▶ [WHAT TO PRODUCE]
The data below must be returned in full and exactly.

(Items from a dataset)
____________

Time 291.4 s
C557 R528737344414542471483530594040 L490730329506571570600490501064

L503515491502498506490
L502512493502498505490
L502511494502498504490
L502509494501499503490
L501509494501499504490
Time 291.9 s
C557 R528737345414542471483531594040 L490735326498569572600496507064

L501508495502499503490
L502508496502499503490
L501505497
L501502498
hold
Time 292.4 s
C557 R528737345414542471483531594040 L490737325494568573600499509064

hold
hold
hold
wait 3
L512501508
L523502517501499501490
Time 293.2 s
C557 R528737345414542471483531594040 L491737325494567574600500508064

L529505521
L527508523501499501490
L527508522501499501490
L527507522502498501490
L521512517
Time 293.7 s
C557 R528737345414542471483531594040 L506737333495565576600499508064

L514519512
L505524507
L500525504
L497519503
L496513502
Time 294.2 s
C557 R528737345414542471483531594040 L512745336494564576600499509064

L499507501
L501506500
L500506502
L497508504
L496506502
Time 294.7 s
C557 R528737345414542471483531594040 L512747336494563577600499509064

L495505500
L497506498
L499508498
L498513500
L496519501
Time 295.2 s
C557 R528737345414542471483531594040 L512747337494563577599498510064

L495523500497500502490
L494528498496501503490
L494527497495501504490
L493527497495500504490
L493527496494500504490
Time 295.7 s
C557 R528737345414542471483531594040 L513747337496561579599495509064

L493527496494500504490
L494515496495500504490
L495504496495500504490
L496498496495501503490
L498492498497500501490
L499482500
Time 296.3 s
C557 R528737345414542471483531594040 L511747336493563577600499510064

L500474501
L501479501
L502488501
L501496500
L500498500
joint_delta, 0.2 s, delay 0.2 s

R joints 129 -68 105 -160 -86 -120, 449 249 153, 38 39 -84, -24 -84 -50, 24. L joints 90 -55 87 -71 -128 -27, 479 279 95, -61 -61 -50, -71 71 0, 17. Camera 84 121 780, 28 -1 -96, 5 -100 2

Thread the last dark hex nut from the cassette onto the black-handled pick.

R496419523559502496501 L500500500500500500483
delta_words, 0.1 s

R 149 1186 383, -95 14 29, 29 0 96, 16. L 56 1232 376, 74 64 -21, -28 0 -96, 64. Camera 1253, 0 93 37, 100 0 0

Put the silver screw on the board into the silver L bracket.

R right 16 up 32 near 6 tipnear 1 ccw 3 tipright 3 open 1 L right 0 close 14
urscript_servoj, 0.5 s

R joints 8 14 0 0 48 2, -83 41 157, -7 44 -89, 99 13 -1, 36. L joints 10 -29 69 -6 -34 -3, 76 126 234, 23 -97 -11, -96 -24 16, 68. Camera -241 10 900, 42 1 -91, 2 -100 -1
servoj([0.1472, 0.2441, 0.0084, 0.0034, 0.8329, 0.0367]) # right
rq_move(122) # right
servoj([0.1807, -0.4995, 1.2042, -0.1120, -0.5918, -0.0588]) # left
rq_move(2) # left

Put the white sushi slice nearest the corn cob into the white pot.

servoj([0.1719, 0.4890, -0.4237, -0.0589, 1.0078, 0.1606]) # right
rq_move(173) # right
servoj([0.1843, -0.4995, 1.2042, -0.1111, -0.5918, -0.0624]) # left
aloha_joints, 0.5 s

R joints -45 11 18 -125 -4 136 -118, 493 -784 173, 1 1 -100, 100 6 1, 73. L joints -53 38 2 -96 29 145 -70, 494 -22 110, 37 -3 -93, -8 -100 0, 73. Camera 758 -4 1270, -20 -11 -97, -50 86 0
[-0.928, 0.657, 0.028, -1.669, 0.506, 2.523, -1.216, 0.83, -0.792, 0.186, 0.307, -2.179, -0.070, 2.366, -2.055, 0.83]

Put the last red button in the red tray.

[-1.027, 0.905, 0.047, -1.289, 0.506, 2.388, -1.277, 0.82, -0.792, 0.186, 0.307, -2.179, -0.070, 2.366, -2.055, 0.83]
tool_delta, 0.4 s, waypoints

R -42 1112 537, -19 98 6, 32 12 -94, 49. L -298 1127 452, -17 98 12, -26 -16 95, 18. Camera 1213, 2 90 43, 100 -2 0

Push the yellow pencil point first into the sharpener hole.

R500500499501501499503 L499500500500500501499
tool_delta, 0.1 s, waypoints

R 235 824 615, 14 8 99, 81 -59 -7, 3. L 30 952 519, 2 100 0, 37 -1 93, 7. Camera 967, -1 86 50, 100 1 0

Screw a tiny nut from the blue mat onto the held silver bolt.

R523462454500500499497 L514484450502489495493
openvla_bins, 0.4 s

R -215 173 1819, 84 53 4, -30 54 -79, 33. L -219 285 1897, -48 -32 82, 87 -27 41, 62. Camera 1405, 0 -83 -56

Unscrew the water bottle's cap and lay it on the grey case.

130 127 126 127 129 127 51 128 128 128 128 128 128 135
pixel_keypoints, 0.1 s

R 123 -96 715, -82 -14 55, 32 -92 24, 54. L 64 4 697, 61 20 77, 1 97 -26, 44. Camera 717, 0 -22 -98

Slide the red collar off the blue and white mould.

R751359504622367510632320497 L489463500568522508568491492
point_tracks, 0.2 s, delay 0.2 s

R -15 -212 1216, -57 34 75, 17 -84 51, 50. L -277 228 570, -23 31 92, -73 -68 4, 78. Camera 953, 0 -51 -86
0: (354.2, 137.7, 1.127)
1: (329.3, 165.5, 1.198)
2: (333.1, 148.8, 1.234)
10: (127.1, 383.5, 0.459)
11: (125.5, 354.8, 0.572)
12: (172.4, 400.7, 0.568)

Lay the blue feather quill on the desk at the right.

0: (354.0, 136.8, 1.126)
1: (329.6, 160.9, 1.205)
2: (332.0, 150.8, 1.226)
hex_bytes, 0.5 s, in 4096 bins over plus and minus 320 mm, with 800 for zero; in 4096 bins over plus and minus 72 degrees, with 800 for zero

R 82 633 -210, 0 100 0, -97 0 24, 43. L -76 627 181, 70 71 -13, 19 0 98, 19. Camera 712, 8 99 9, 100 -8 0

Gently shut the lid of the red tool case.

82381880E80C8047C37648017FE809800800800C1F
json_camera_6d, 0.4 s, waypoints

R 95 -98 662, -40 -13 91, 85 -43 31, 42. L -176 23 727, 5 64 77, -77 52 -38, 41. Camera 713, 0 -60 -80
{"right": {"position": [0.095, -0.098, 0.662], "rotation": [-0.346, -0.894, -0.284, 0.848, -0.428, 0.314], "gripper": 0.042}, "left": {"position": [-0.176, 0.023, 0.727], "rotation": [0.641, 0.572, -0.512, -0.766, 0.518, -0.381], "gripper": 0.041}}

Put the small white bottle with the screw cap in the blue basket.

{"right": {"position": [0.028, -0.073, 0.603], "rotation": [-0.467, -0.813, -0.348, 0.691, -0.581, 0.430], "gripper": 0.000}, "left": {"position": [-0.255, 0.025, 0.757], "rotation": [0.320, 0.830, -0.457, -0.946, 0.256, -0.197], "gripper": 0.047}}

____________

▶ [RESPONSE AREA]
Time 291.4 s
C557 R528737344414542471483530594040 L490730329506571570600490501064

L503515491502498506490
L502512493502498505490
L502511494502498504490
L502509494501499503490
L501509494501499504490
Time 291.9 s
C557 R528737345414542471483531594040 L490735326498569572600496507064

L501508495502499503490
L502508496502499503490
L501505497
L501502498
hold
Time 292.4 s
C557 R528737345414542471483531594040 L490737325494568573600499509064

hold
hold
hold
wait 3
L512501508
L523502517501499501490
Time 293.2 s
C557 R528737345414542471483531594040 L491737325494567574600500508064

L529505521
L527508523501499501490
L527508522501499501490
L527507522502498501490
L521512517
Time 293.7 s
C557 R528737345414542471483531594040 L506737333495565576600499508064

L514519512
L505524507
L500525504
L497519503
L496513502
Time 294.2 s
C557 R528737345414542471483531594040 L512745336494564576600499509064

L499507501
L501506500
L500506502
L497508504
L496506502
Time 294.7 s
C557 R528737345414542471483531594040 L512747336494563577600499509064

L495505500
L497506498
L499508498
L498513500
L496519501
Time 295.2 s
C557 R528737345414542471483531594040 L512747337494563577599498510064

L495523500497500502490
L494528498496501503490
L494527497495501504490
L493527497495500504490
L493527496494500504490
Time 295.7 s
C557 R528737345414542471483531594040 L513747337496561579599495509064

L493527496494500504490
L494515496495500504490
L495504496495500504490
L496498496495501503490
L498492498497500501490
L499482500
Time 296.3 s
C557 R528737345414542471483531594040 L511747336493563577600499510064

L500474501
L501479501
L502488501
L501496500
L500498500
joint_delta, 0.2 s, delay 0.2 s

R joints 129 -68 105 -160 -86 -120, 449 249 153, 38 39 -84, -24 -84 -50, 24. L joints 90 -55 87 -71 -128 -27, 479 279 95, -61 -61 -50, -71 71 0, 17. Camera 84 121 780, 28 -1 -96, 5 -100 2

Thread the last dark hex nut from the cassette onto the black-handled pick.

R496419523559502496501 L500500500500500500483
delta_words, 0.1 s

R 149 1186 383, -95 14 29, 29 0 96, 16. L 56 1232 376, 74 64 -21, -28 0 -96, 64. Camera 1253, 0 93 37, 100 0 0

Put the silver screw on the board into the silver L bracket.

R right 16 up 32 near 6 tipnear 1 ccw 3 tipright 3 open 1 L right 0 close 14
urscript_servoj, 0.5 s

R joints 8 14 0 0 48 2, -83 41 157, -7 44 -89, 99 13 -1, 36. L joints 10 -29 69 -6 -34 -3, 76 126 234, 23 -97 -11, -96 -24 16, 68. Camera -241 10 900, 42 1 -91, 2 -100 -1
servoj([0.1472, 0.2441, 0.0084, 0.0034, 0.8329, 0.0367]) # right
rq_move(122) # right
servoj([0.1807, -0.4995, 1.2042, -0.1120, -0.5918, -0.0588]) # left
rq_move(2) # left

Put the white sushi slice nearest the corn cob into the white pot.

servoj([0.1719, 0.4890, -0.4237, -0.0589, 1.0078, 0.1606]) # right
rq_move(173) # right
servoj([0.1843, -0.4995, 1.2042, -0.1111, -0.5918, -0.0624]) # left
aloha_joints, 0.5 s

R joints -45 11 18 -125 -4 136 -118, 493 -784 173, 1 1 -100, 100 6 1, 73. L joints -53 38 2 -96 29 145 -70, 494 -22 110, 37 -3 -93, -8 -100 0, 73. Camera 758 -4 1270, -20 -11 -97, -50 86 0
[-0.928, 0.657, 0.028, -1.669, 0.506, 2.523, -1.216, 0.83, -0.792, 0.186, 0.307, -2.179, -0.070, 2.366, -2.055, 0.83]

Put the last red button in the red tray.

[-1.027, 0.905, 0.047, -1.289, 0.506, 2.388, -1.277, 0.82, -0.792, 0.186, 0.307, -2.179, -0.070, 2.366, -2.055, 0.83]
tool_delta, 0.4 s, waypoints

R -42 1112 537, -19 98 6, 32 12 -94, 49. L -298 1127 452, -17 98 12, -26 -16 95, 18. Camera 1213, 2 90 43, 100 -2 0

Push the yellow pencil point first into the sharpener hole.

R500500499501501499503 L499500500500500501499
tool_delta, 0.1 s, waypoints

R 235 824 615, 14 8 99, 81 -59 -7, 3. L 30 952 519, 2 100 0, 37 -1 93, 7. Camera 967, -1 86 50, 100 1 0

Screw a tiny nut from the blue mat onto the held silver bolt.

R523462454500500499497 L514484450502489495493
openvla_bins, 0.4 s

R -215 173 1819, 84 53 4, -30 54 -79, 33. L -219 285 1897, -48 -32 82, 87 -27 41, 62. Camera 1405, 0 -83 -56

Unscrew the water bottle's cap and lay it on the grey case.

130 127 126 127 129 127 51 128 128 128 128 128 128 135
pixel_keypoints, 0.1 s

R 123 -96 715, -82 -14 55, 32 -92 24, 54. L 64 4 697, 61 20 77, 1 97 -26, 44. Camera 717, 0 -22 -98

Slide the red collar off the blue and white mould.

R751359504622367510632320497 L489463500568522508568491492
point_tracks, 0.2 s, delay 0.2 s

R -15 -212 1216, -57 34 75, 17 -84 51, 50. L -277 228 570, -23 31 92, -73 -68 4, 78. Camera 953, 0 -51 -86
0: (354.2, 137.7, 1.127)
1: (329.3, 165.5, 1.198)
2: (333.1, 148.8, 1.234)
10: (127.1, 383.5, 0.459)
11: (125.5, 354.8, 0.572)
12: (172.4, 400.7, 0.568)

Lay the blue feather quill on the desk at the right.

0: (354.0, 136.8, 1.126)
1: (329.6, 160.9, 1.205)
2: (332.0, 150.8, 1.226)
hex_bytes, 0.5 s, in 4096 bins over plus and minus 320 mm, with 800 for zero; in 4096 bins over plus and minus 72 degrees, with 800 for zero

R 82 633 -210, 0 100 0, -97 0 24, 43. L -76 627 181, 70 71 -13, 19 0 98, 19. Camera 712, 8 99 9, 100 -8 0

Gently shut the lid of the red tool case.

82381880E80C8047C37648017FE809800800800C1F
json_camera_6d, 0.4 s, waypoints

R 95 -98 662, -40 -13 91, 85 -43 31, 42. L -176 23 727, 5 64 77, -77 52 -38, 41. Camera 713, 0 -60 -80
{"right": {"position": [0.095, -0.098, 0.662], "rotation": [-0.346, -0.894, -0.284, 0.848, -0.428, 0.314], "gripper": 0.042}, "left": {"position": [-0.176, 0.023, 0.727], "rotation": [0.641, 0.572, -0.512, -0.766, 0.518, -0.381], "gripper": 0.041}}

Put the small white bottle with the screw cap in the blue basket.

{"right": {"position": [0.028, -0.073, 0.603], "rotation": [-0.467, -0.813, -0.348, 0.691, -0.581, 0.430], "gripper": 0.000}, "left": {"position": [-0.255, 0.025, 0.757], "rotation": [0.320, 0.830, -0.457, -0.946, 0.256, -0.197], "gripper": 0.047}}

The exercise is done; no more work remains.